4) The conduct of Hubtown in not making payments upon invocation of the corporate guarantee leaves doubt about the good faith of Hubtown, and therefore, it would be required to deposit the principal sum involved in the dispute before the Bombay HC for the defence of the suit.

OUR OBSERVATIONS AND COMMENTS

1) The RBI had by a notification No. FEMA 294/2013-RB dated November 12, 2013 (“RBI Notification”), and further by A.P. (DIR Series) Circular No. 86 dated January 9, 2014 (“RBI Circular”) amended Regulation 9 of the Foreign Exchange Management (Transfer or Issue of Security by a Person Resident outside India) Regulations, 2000 (“FEMA 20”) to among other things, provide that non-residents investors are not permitted an assured exit price at the time of making such investment and shall exit at the price prevailing at the time of exit. All existing contracts were required to comply with the provisions of the RBI Circular for compliance with FEMA 20.

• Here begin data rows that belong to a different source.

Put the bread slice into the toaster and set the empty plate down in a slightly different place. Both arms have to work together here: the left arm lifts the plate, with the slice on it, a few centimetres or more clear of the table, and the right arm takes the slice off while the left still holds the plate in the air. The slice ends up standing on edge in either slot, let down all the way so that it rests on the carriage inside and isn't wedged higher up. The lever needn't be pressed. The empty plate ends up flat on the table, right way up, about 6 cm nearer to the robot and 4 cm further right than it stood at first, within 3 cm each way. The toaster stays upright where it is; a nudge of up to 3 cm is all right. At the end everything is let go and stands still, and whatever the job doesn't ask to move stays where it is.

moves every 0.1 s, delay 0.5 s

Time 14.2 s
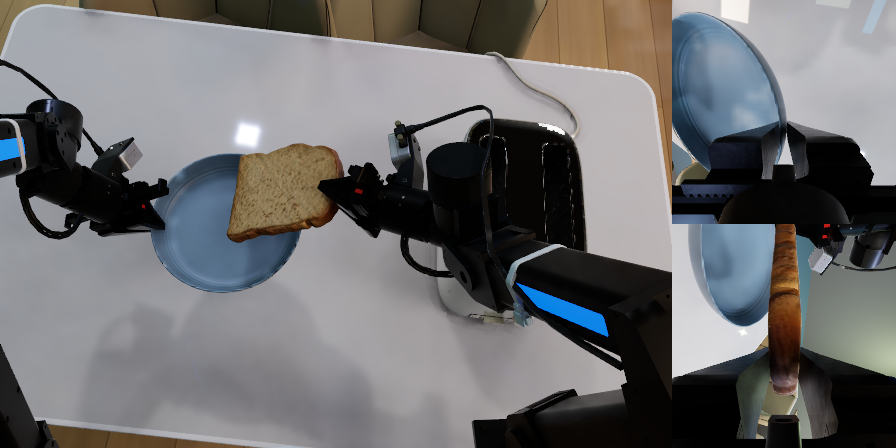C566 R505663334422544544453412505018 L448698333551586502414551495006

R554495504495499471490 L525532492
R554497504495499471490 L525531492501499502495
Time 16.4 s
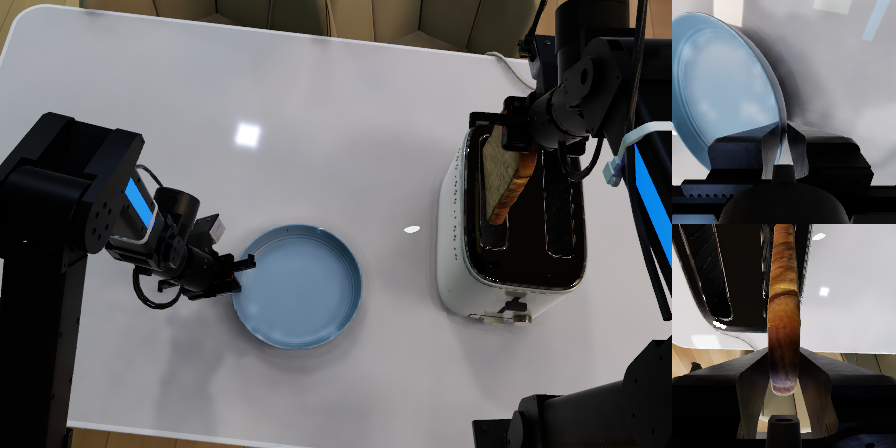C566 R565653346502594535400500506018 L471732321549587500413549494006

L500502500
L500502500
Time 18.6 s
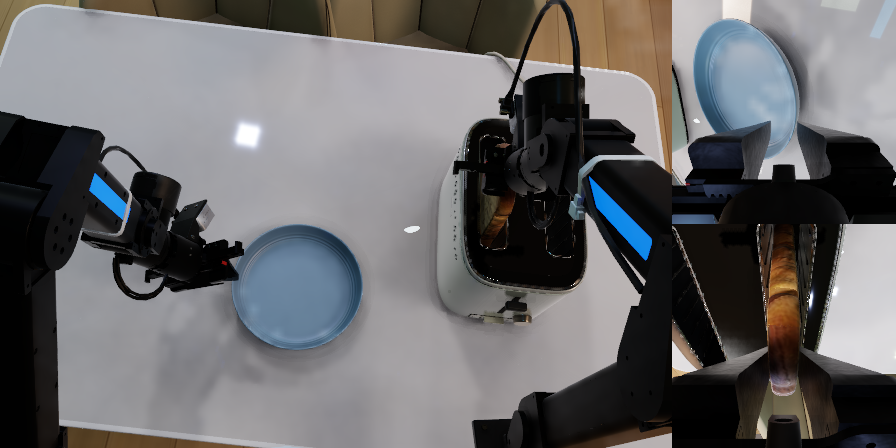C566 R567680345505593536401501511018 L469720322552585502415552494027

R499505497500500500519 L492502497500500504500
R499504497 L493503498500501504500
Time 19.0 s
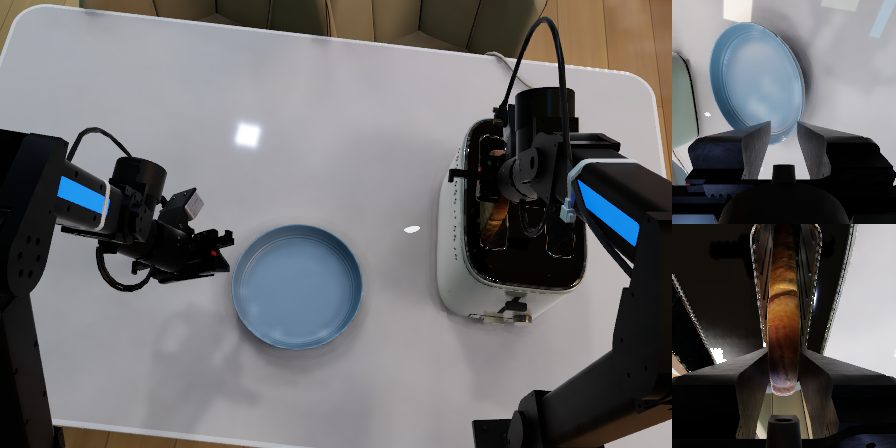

2) It is significant that the Hon’ble Supreme Court (i) directed Hubtown to deposit INR 418 crores to defend the suit without having delved into the merits of the case or adjudicated whether the foreign investment by FMO is in violation of FEMA 20, and (ii) did not focus on the fact that the ultimate 99% beneficiary of a favourable judgment for IDBI was FMO, and observed FMO and Vinca would have to separately ensure compliance of extant foreign exchange law if any of the proceeds of the suit were proposed to be repatriated outside India, once realised. The Hon’ble Supreme Court appeared reluctant to uphold the relief granted to Hubtown from its contractual obligations merely on the ground that investment structure used by FMO may not be compliant with extant foreign exchange law.

Interestingly, the Hon’ble Supreme Court in Vodafone Holdings BV v. Union of India ((2012) 6 SCC 613), sought to examine at the entire transaction, rather than looking at the prima facie facts, to determine whether a series of transactions have been used as a colourable device to contravene an existing law, and rendered such structures void.

It appears, and in a way it is good for foreign investors that the Hon’ble Supreme Court in IDBI v. Hubtown, has signalled reluctance towards granting Indian Parties relief that will enable them to renege from their contractual obligations by challenging the compliance of foreign investment structures with Indian foreign exchange law, especially when such Indian Parties were a privy to such structures. This in addition to legislative reforms should provide foreign investors additional incentive to invest in India.

3) Since February 2015, the stated policy of the RBI (as provided in its bi-monthly monetary statement) is to permit more flexibility in pricing of unlisted securities. It will be interesting to observe whether the RBI chooses to initiate proceedings against FMO or Vinca on the basis of the transaction structure, especially since the Hon’ble Supreme Court has not made a ruling on the validity of the structure, but chosen to merely have the case adjudicated on its merits by the Bombay HC. Further, we know about the controversy in the Tata Docomo matter and about such structures. We would have to wait to see whether the RBI would seek to liberalise pricing, and returns on securities to legitimise such structures going forward.

Disclaimer: The information provided in this update is intended for informational purposes only and does not constitute legal opinion or advice. Readers are requested to seek formal legal advice prior to acting upon any of the information provided herein. This update is not intended to address the circumstances of any particular individual or corporate body. There can be no assurance that the judicial/ quasi judicial authorities may not take a position contrary to the views mentioned herein.